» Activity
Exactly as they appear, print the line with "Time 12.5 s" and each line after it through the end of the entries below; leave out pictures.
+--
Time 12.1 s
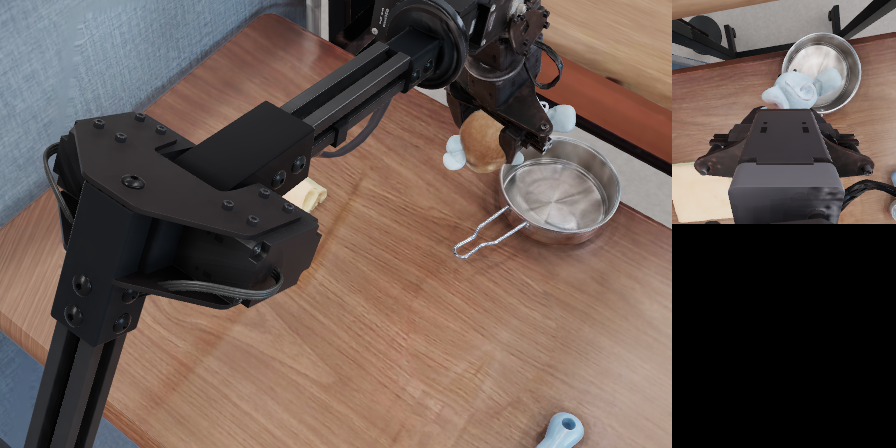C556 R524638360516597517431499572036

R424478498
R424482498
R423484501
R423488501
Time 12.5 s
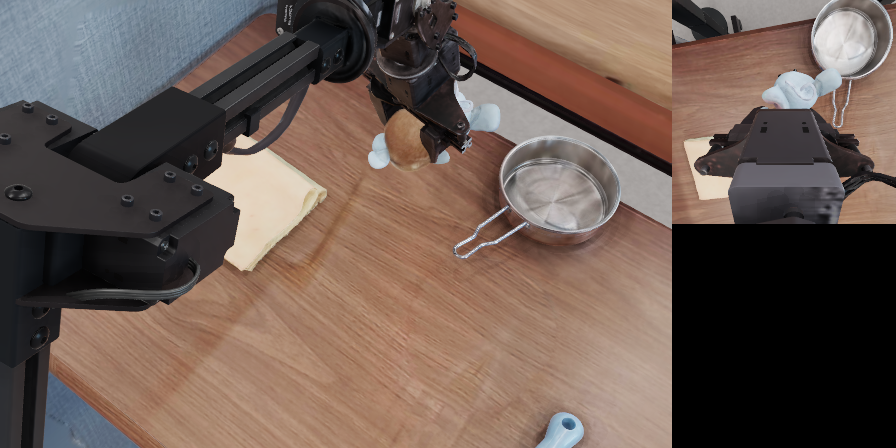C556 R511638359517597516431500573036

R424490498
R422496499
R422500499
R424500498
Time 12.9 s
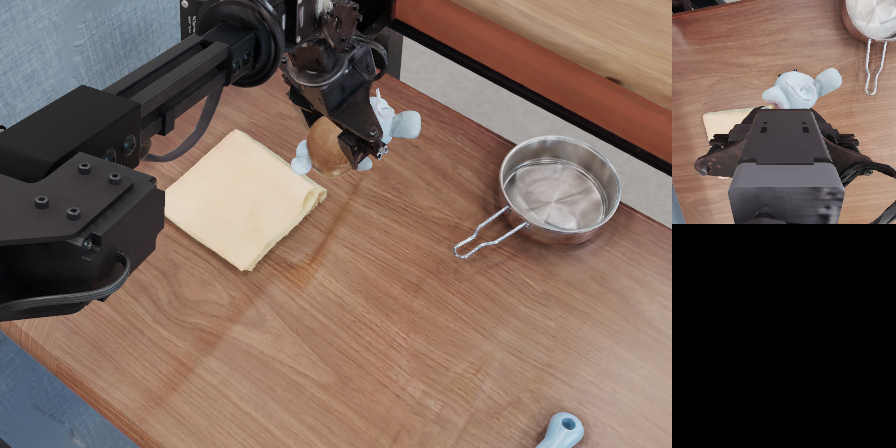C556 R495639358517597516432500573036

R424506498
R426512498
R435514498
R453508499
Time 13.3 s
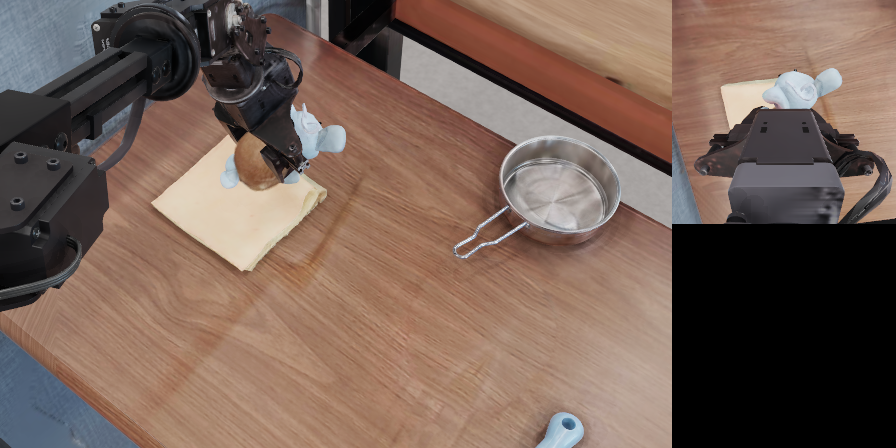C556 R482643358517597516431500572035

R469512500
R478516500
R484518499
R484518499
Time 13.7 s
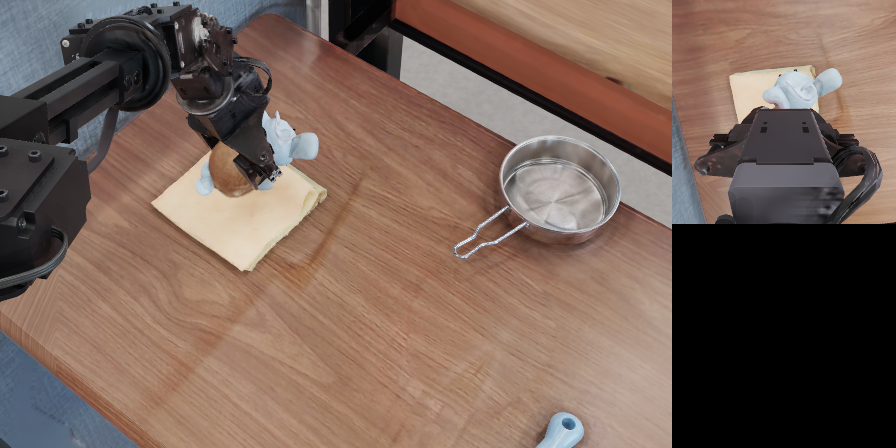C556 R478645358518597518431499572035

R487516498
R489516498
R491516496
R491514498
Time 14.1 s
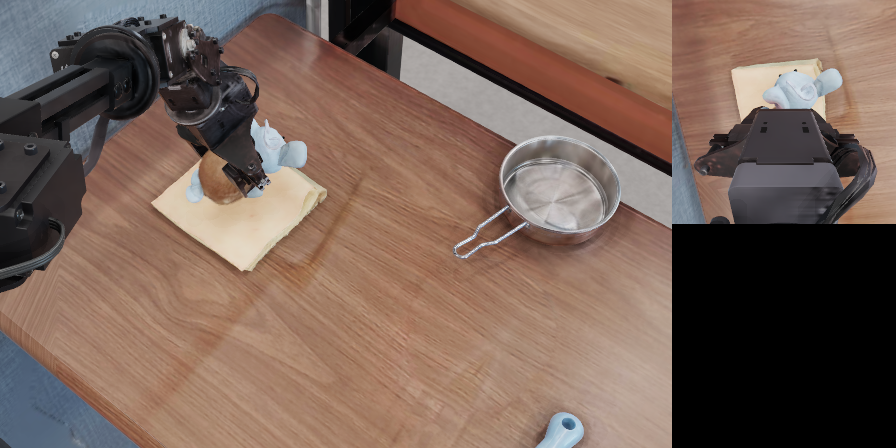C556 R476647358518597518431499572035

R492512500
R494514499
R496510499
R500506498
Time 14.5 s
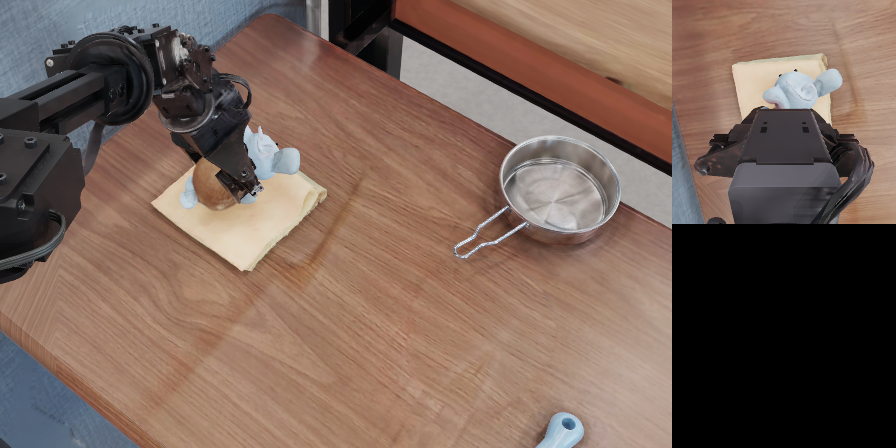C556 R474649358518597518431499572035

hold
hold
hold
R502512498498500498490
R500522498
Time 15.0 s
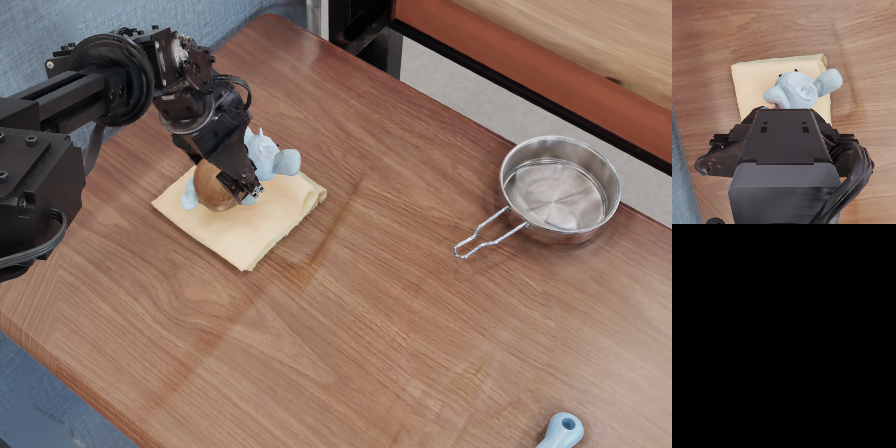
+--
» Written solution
Time 12.5 s
C556 R511638359517597516431500573036

R424490498
R422496499
R422500499
R424500498
Time 12.9 s
C556 R495639358517597516432500573036

R424506498
R426512498
R435514498
R453508499
Time 13.3 s
C556 R482643358517597516431500572035

R469512500
R478516500
R484518499
R484518499
Time 13.7 s
C556 R478645358518597518431499572035

R487516498
R489516498
R491516496
R491514498
Time 14.1 s
C556 R476647358518597518431499572035

R492512500
R494514499
R496510499
R500506498
Time 14.5 s
C556 R474649358518597518431499572035

hold
hold
hold
R502512498498500498490
R500522498
Time 15.0 s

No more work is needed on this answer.